One area in health that is both anxiety-provoking and confusing is the topic of memory loss, including dementia and Alzheimer’s disease. Being diagnosed with Alzheimer’s disease or dementia often evokes more fear among seniors than heart disease and cancer. 

Dementia is really just a descriptive term for a group of symptoms that can include difficulty with learning and retaining new information, finding words, handling cognitive tasks that used to be easy, finding your way in familiar places, and also managing social settings. Using the term dementia means that the cognitive loss represents a change, which often affects everyday living. 

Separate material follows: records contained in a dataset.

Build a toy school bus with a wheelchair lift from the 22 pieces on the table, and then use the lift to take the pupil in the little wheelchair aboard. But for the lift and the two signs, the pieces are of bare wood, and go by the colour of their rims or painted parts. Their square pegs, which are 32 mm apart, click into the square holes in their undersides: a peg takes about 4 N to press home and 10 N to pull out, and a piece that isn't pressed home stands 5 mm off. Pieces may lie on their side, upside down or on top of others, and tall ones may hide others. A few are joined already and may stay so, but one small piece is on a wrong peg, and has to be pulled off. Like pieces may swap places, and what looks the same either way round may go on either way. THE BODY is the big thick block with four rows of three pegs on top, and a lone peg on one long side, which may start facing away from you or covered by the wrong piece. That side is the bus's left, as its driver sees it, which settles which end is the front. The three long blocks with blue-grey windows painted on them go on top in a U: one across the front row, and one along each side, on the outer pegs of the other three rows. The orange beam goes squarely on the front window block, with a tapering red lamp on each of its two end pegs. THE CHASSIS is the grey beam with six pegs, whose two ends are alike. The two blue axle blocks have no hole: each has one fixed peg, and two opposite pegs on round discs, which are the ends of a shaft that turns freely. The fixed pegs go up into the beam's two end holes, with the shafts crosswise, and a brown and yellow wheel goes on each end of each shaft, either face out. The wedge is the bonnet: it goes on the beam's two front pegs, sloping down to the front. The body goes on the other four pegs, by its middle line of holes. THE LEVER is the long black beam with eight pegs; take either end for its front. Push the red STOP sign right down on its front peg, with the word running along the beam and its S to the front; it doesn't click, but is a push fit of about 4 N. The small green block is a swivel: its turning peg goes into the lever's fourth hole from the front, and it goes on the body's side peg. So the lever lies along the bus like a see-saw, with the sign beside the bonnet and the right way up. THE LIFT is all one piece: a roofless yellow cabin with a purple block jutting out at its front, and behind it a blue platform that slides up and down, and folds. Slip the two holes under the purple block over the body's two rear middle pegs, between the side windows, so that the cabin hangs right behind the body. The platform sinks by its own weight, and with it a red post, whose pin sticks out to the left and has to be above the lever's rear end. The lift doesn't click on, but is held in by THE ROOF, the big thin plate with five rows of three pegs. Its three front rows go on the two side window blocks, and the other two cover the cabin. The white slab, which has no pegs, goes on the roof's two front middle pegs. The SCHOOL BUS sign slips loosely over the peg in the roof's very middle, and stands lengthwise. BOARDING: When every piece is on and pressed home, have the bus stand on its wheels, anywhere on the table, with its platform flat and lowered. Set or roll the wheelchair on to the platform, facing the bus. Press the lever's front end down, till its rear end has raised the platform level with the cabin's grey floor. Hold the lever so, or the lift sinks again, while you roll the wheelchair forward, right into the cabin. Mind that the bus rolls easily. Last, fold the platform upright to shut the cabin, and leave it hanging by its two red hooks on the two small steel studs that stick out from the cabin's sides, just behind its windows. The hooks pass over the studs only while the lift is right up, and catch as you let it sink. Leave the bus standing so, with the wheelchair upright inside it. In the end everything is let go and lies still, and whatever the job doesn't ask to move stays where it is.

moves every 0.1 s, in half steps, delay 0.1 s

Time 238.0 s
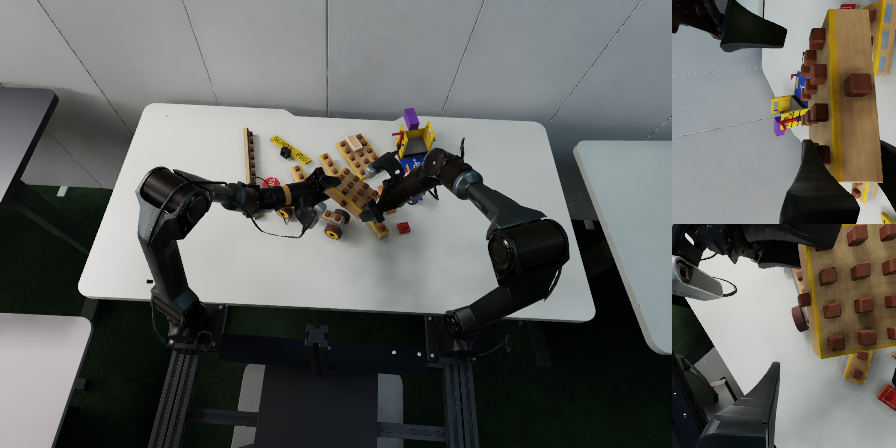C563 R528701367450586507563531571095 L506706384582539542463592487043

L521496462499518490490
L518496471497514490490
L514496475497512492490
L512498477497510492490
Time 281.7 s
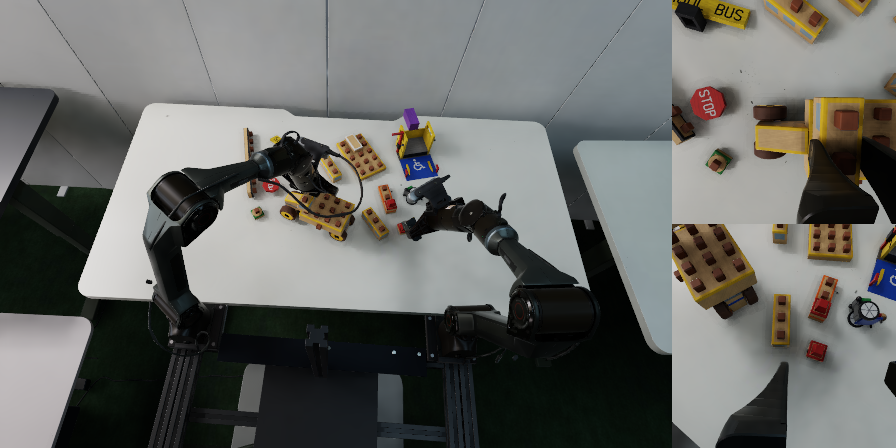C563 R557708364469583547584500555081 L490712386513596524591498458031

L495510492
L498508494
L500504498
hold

Common forgetfulness such as not being able to find your car keys, not remembering an acquaintance’s name, or difficulty finding a word does not in and of itself represent dementia. Generally, it is the spouse, family, or close friends who first notice changes. But before rushing to diagnose yourself or someone you know, please remember memory changes with some impairment are very common, with 35%–50% of individuals over age 85 affected.

Many causes

Having dementia symptoms does not mean someone has a progressive disease of the brain like Alzheimer’s disease. Dementia can be caused by medication side effects, alcohol, metabolic problems, thyroid or other hormone abnormalities, mood disorders such as depression, nutritional deficiencies (such as a lack of vitamin B12), infections, and reversible changes in the brain. Interestingly, patients with depression are more likely to complain of memory loss than those with dementia. Many of these causes can be effectively treated, so please seek medical attention if you notice changes in memory. I can describe countless examples in practice through the years where simply stopping a medication or treating low thyroid function or depression resulted in improved memory. 

If you are diagnosed with a nonreversible disease process such as Alzheimer’s, there are still things you can do to maintain and even improve your quality of life and reduce the burden on your loved ones. Next month, I will describe the steps you can take to address and manage dementia. In terms of prevention, the very best way to maintain cognitive function is to stay physically active and reduce risk of stroke by addressing cardiovascular risk factors such as smoking and high blood pressure. Regular physical activity has a multitude of benefits and can lift your mood, improve your strength, and provide opportunities for social interaction. 

Please remember that not all memory loss is dementia and not all dementia is Alzheimer’s. See your physician or medical provider to ease concerns and address issues.